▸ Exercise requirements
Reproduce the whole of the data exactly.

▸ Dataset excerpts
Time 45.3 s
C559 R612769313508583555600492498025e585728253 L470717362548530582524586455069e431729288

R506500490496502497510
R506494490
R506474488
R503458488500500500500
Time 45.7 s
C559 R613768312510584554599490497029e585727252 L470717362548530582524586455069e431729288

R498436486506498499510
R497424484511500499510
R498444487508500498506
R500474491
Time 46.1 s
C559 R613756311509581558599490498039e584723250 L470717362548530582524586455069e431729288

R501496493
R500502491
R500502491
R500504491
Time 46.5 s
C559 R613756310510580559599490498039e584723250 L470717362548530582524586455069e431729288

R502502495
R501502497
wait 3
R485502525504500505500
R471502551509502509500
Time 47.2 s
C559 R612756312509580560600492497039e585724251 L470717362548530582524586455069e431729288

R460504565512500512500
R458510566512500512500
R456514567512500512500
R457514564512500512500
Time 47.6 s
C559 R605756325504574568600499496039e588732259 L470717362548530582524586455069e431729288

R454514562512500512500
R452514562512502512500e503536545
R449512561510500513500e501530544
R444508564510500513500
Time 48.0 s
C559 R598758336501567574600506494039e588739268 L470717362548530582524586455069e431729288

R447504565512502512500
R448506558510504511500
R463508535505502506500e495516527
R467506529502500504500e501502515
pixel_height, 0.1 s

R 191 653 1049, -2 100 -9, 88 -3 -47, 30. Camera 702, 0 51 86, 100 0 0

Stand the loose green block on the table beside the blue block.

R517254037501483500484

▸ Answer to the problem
Time 45.3 s
C559 R612769313508583555600492498025e585728253 L470717362548530582524586455069e431729288

R506500490496502497510
R506494490
R506474488
R503458488500500500500
Time 45.7 s
C559 R613768312510584554599490497029e585727252 L470717362548530582524586455069e431729288

R498436486506498499510
R497424484511500499510
R498444487508500498506
R500474491
Time 46.1 s
C559 R613756311509581558599490498039e584723250 L470717362548530582524586455069e431729288

R501496493
R500502491
R500502491
R500504491
Time 46.5 s
C559 R613756310510580559599490498039e584723250 L470717362548530582524586455069e431729288

R502502495
R501502497
wait 3
R485502525504500505500
R471502551509502509500
Time 47.2 s
C559 R612756312509580560600492497039e585724251 L470717362548530582524586455069e431729288

R460504565512500512500
R458510566512500512500
R456514567512500512500
R457514564512500512500
Time 47.6 s
C559 R605756325504574568600499496039e588732259 L470717362548530582524586455069e431729288

R454514562512500512500
R452514562512502512500e503536545
R449512561510500513500e501530544
R444508564510500513500
Time 48.0 s
C559 R598758336501567574600506494039e588739268 L470717362548530582524586455069e431729288

R447504565512502512500
R448506558510504511500
R463508535505502506500e495516527
R467506529502500504500e501502515
pixel_height, 0.1 s

R 191 653 1049, -2 100 -9, 88 -3 -47, 30. Camera 702, 0 51 86, 100 0 0

Stand the loose green block on the table beside the blue block.

R517254037501483500484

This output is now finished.